As for the very word Lemko, it had originated along the Lemko – Boiko (another East Slavonic sub-ethnos of the Carpathians, living to the east from Lemkos) borderline, and spread in Galicia only in the 1930s. Andrzej Karczmarzewski claims that this ethnonym had hardly been used among Lemkos before the interwar score of years, and was of more political than ethnographic character: it was most popular in the western areas of Lemkovyna, where the local self-identity was far different than the residents of Eastern Galicia. The very word Lemko was introduced into the official lexicon by the Polish ethnographer J. Czapowicz in 1829, though not to identify the Polish (then Austrian) Lemkos. He divided the Hungarian Ruthenians (i.e. Rusyns living in what is now East Slovakia and Ukraine’s Transcarpathian region) into Lemaks (for the areas where Rusyns used the word lem, originating from the Slovak len = only) and Lyshaks (for the areas where Rusyns used the word lysh, originating from the Ukrainian word with the same meaning).
There were a bunch of other names for the smaller Lemko groups: Wengriny (‘Hungarians’, because they wore the same clothing as Slovaks who, in their turn, lived in Felvidék = Upper Hungary, and, as tobacco smugglers, they often interfered with the Hungarian customs authorities), Świcaki, Torokary, Pupkary, Łosie (these would say: “We are not Lemkos, we come from Sweden,” referring to their half-legendary pedigree; they were fair-haired, taller and richer than other Lemkos), Barny (from barnas, a black bull, which in its turn may have originated from Hungarian barna = brown), Cybuszary (culturally the least developed part of the Lemkos), Krajniacy (from Krajna – the old administrative unit encompassing several villages settled by the Wallachian law; until now, this term is found in many Slavonic lands), Korolewcy, etc.
These are just a few of the many interesting topics that the book contains.
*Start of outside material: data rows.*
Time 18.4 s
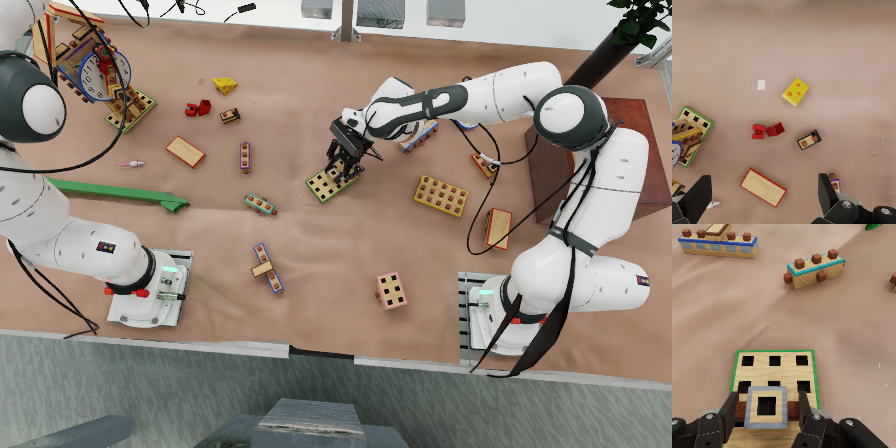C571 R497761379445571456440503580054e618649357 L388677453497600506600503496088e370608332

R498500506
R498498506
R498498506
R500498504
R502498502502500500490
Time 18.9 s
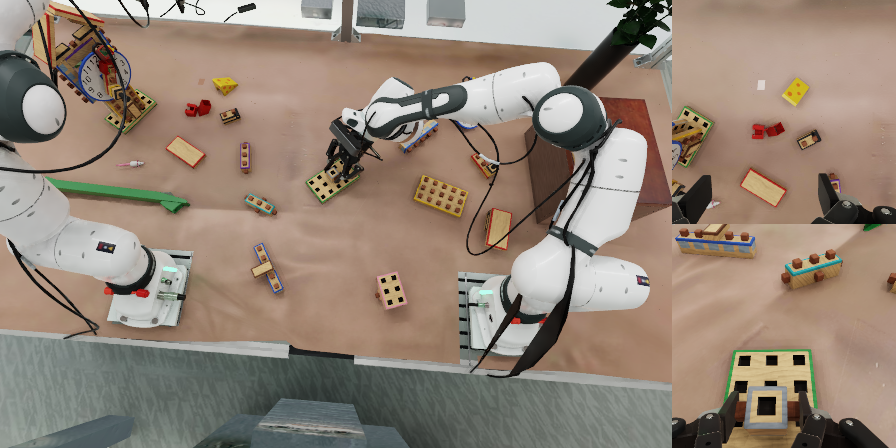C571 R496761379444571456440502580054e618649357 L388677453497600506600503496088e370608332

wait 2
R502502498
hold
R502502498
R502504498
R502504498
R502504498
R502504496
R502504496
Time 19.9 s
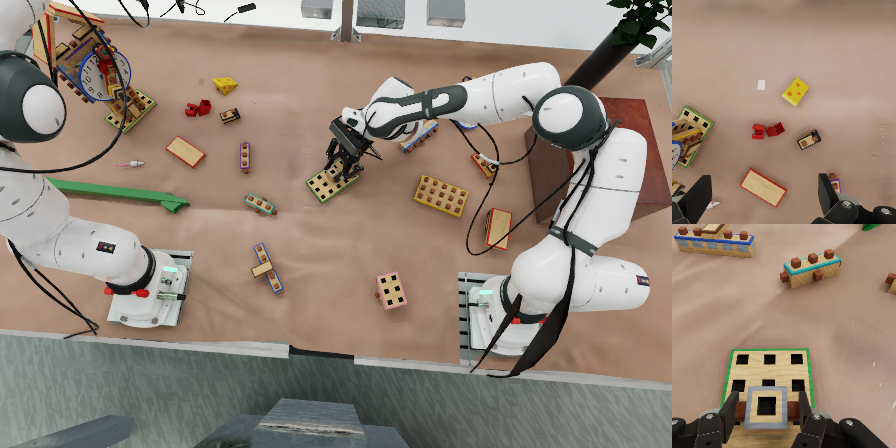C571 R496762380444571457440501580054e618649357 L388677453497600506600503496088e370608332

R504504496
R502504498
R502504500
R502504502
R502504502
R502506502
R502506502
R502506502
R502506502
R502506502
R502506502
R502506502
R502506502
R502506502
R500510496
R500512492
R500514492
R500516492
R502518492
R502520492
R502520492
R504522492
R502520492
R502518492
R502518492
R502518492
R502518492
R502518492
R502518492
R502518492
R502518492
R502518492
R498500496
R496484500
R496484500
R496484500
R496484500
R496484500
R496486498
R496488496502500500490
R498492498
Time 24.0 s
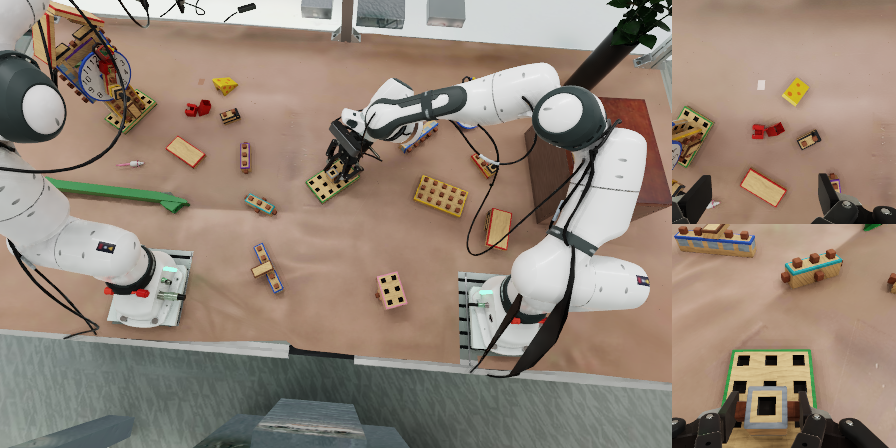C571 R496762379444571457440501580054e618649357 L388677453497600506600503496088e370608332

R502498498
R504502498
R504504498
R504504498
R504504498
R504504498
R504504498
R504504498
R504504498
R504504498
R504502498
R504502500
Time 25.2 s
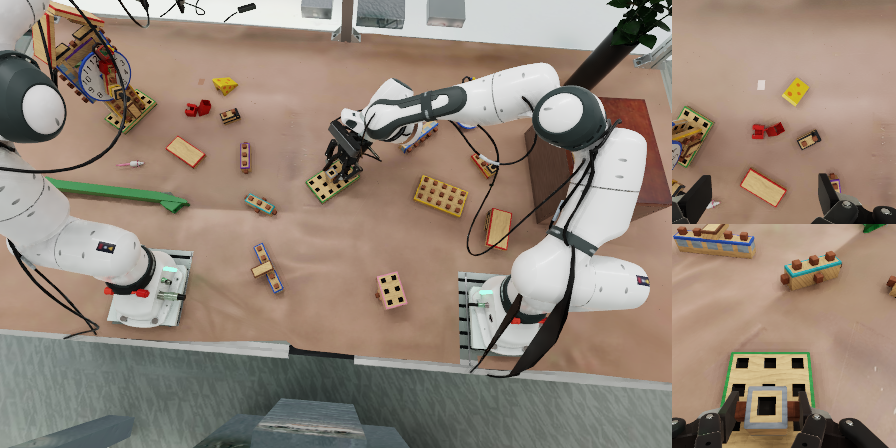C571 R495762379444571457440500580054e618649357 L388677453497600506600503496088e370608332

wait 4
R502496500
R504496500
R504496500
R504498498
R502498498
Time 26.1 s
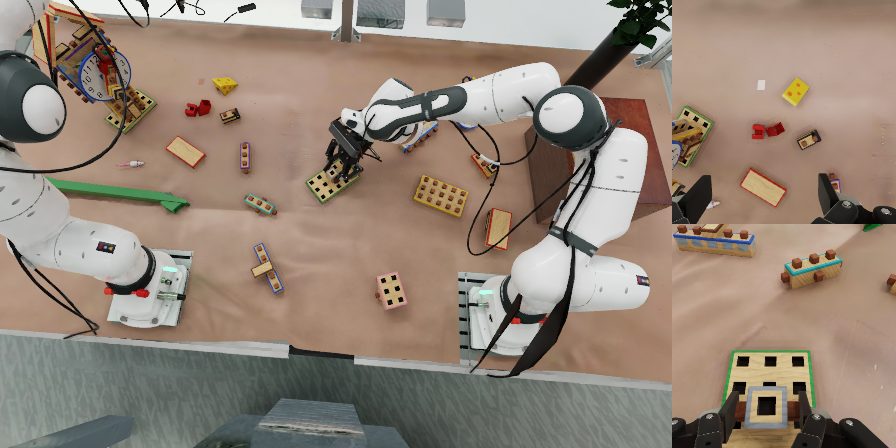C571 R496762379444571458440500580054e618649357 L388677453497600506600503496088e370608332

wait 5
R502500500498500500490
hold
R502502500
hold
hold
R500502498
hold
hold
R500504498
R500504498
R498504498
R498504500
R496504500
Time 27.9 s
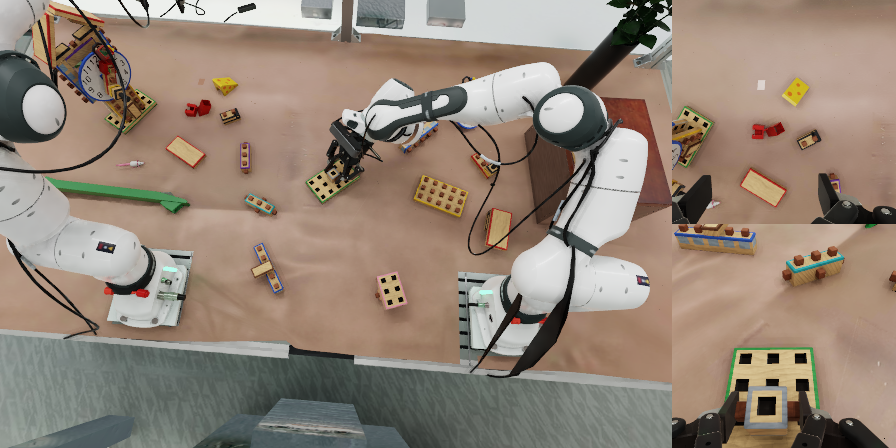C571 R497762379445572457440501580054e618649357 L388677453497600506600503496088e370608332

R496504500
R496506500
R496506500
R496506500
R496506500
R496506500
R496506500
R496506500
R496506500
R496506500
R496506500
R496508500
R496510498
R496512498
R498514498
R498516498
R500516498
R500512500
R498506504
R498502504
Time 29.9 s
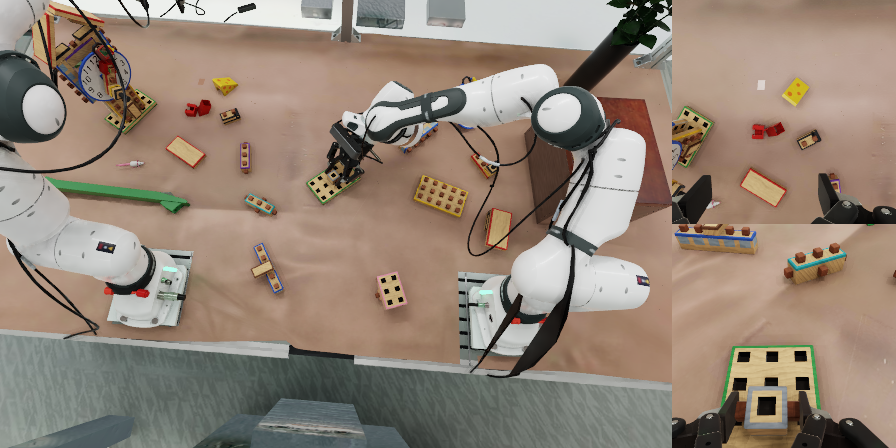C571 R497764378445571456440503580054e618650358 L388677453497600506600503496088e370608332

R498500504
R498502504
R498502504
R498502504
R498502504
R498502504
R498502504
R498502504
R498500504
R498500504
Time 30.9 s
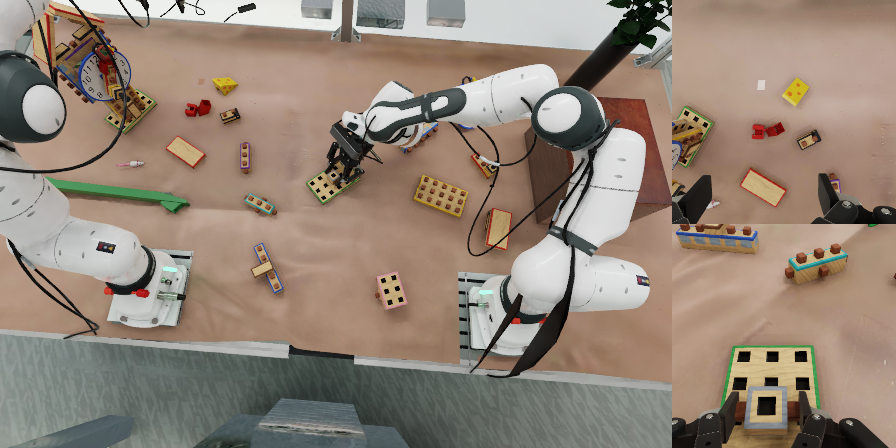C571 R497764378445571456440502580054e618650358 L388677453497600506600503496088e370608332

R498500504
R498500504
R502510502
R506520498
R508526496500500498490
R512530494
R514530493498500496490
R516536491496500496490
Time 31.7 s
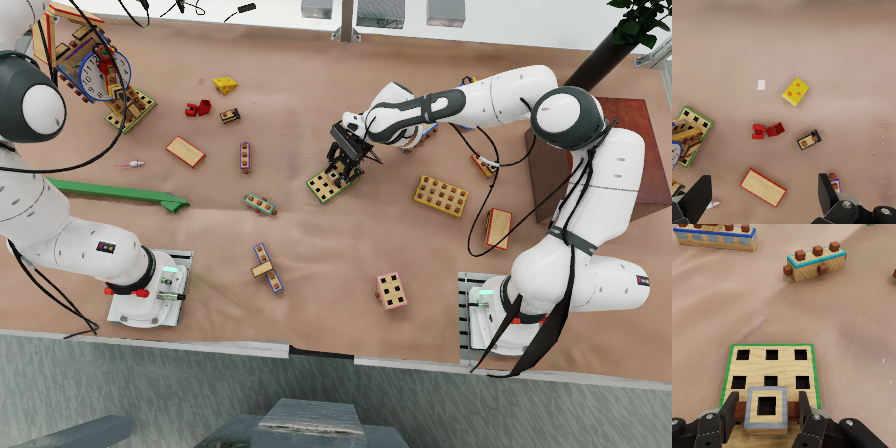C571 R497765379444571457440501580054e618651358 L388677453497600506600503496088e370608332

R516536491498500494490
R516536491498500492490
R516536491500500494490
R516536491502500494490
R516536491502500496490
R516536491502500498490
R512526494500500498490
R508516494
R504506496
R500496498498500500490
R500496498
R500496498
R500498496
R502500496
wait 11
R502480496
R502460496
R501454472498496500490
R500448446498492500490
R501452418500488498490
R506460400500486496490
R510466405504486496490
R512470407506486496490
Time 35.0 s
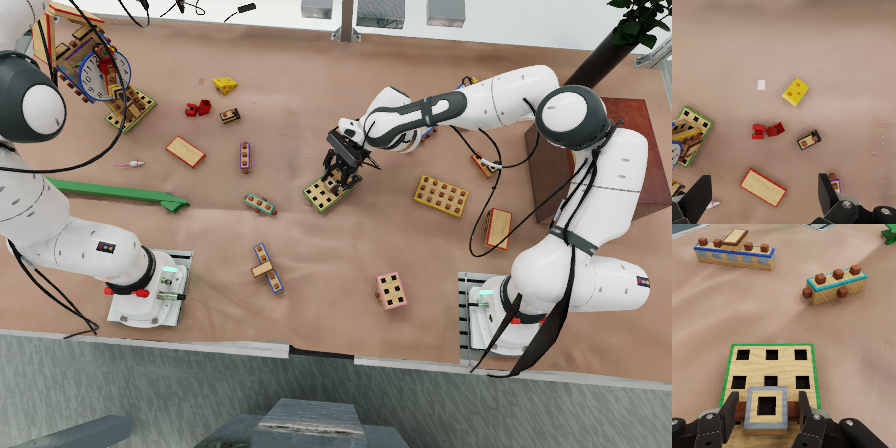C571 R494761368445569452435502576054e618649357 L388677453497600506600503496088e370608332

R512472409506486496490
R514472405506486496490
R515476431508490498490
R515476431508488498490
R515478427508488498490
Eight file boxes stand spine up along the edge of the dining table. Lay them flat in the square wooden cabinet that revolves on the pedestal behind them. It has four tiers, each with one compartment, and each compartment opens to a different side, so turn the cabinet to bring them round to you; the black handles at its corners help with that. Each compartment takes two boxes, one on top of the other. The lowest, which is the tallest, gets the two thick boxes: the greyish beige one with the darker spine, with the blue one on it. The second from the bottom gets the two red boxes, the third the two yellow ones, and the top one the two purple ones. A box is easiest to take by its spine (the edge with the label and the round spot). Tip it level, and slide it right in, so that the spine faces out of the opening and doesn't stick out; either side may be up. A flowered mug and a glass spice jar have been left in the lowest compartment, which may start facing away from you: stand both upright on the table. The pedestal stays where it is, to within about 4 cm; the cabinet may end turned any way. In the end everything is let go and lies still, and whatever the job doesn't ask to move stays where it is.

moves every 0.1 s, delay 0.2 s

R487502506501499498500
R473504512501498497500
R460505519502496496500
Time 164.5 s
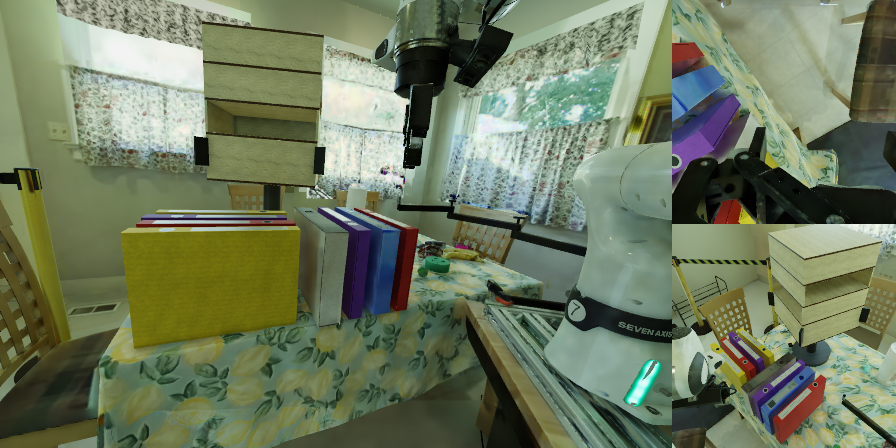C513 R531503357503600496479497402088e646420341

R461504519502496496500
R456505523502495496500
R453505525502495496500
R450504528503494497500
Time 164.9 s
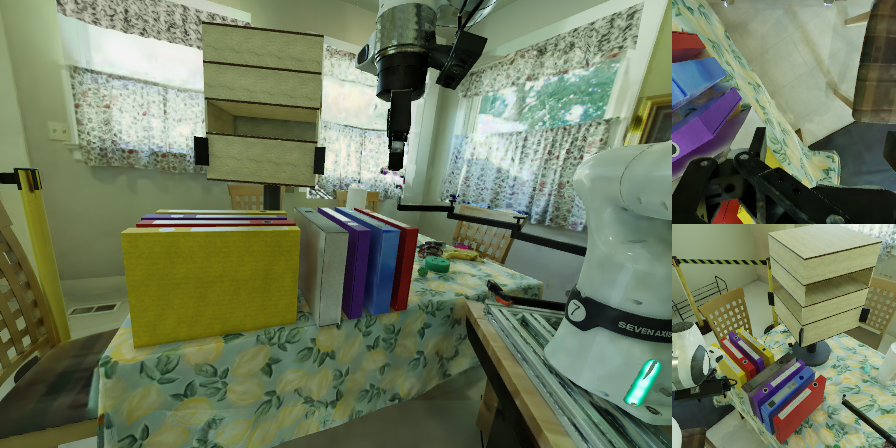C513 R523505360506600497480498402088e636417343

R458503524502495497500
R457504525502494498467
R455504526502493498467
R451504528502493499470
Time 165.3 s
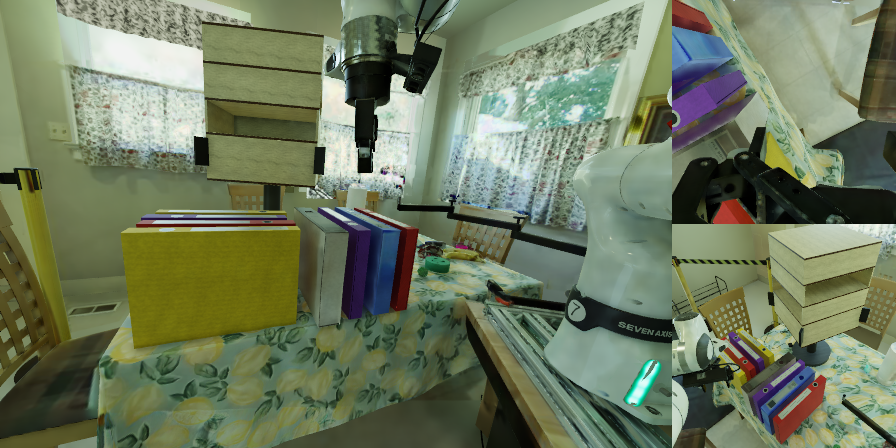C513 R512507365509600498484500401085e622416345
A last one that I would like to end on stands out as something of a contradiction from our usual perception, and might give a better insight into the true values of our people from a previous generation.
“Lemkos paid much attention to holding religious feasts, but weekly Sunday Services were treated as something ‘not compulsory and unimportant’.” Nonetheless, religion did play an important role in the spiritual life of Lemkos, and a church, usually erected in the centre of a village, often on some elevation, and encircled with a cemetery, constituted the centre of that life.